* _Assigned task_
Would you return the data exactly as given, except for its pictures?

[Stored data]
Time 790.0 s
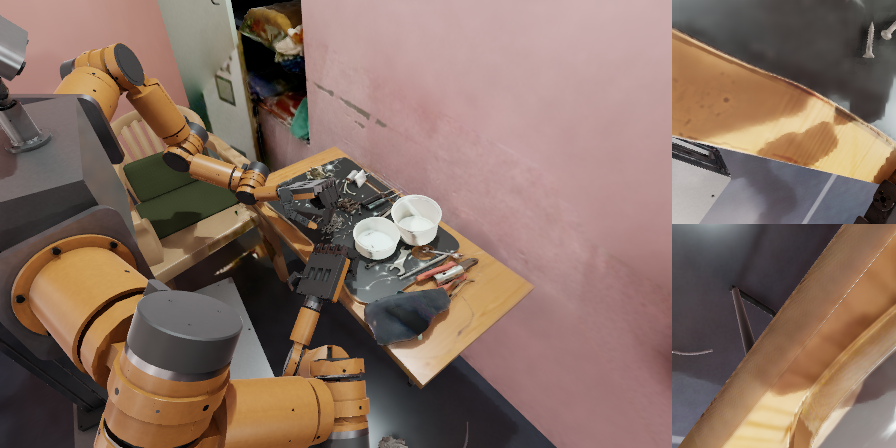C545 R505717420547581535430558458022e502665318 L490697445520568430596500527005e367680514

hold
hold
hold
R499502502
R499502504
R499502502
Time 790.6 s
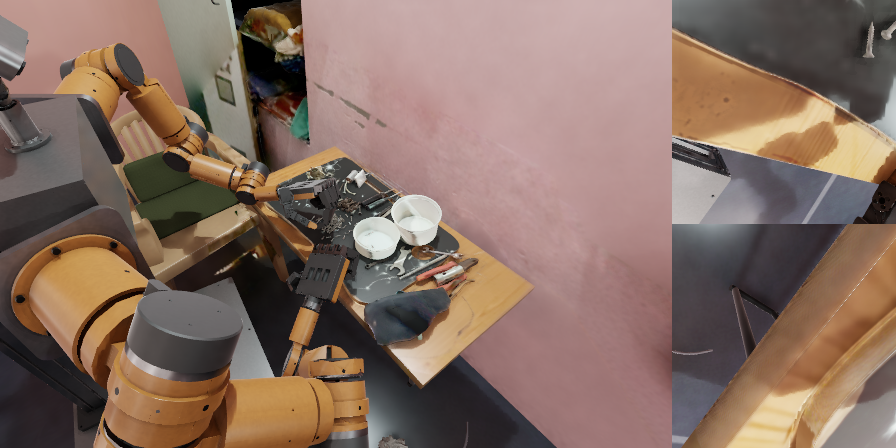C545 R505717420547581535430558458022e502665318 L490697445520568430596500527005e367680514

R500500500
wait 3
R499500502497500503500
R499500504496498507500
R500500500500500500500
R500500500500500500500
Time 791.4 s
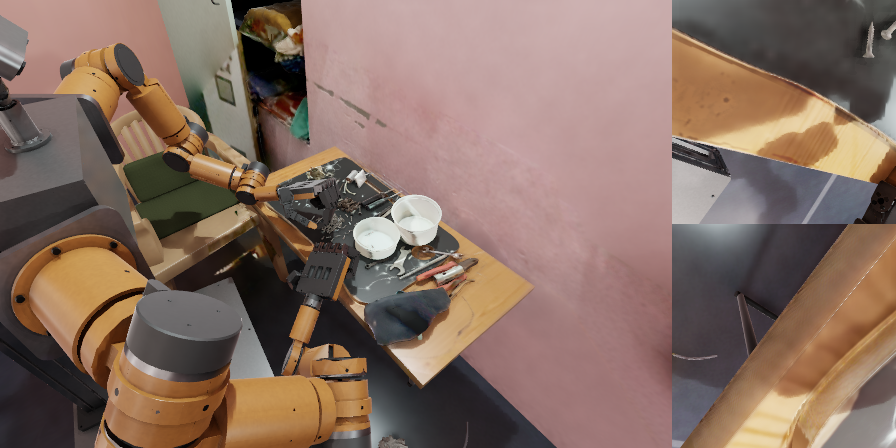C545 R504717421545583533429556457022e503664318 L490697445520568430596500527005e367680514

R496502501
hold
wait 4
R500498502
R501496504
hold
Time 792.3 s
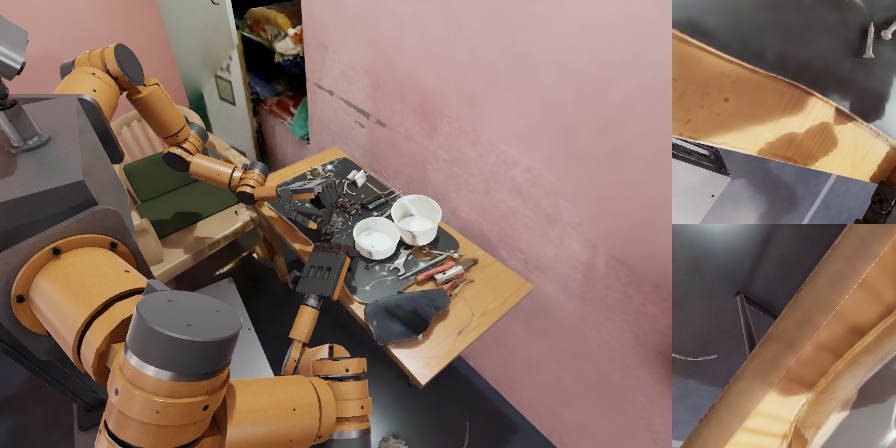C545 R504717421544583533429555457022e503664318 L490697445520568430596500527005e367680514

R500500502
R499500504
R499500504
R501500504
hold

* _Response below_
Time 790.0 s
C545 R505717420547581535430558458022e502665318 L490697445520568430596500527005e367680514

hold
hold
hold
R499502502
R499502504
R499502502
Time 790.6 s
C545 R505717420547581535430558458022e502665318 L490697445520568430596500527005e367680514

R500500500
wait 3
R499500502497500503500
R499500504496498507500
R500500500500500500500
R500500500500500500500
Time 791.4 s
C545 R504717421545583533429556457022e503664318 L490697445520568430596500527005e367680514

R496502501
hold
wait 4
R500498502
R501496504
hold
Time 792.3 s
C545 R504717421544583533429555457022e503664318 L490697445520568430596500527005e367680514

R500500502
R499500504
R499500504
R501500504
hold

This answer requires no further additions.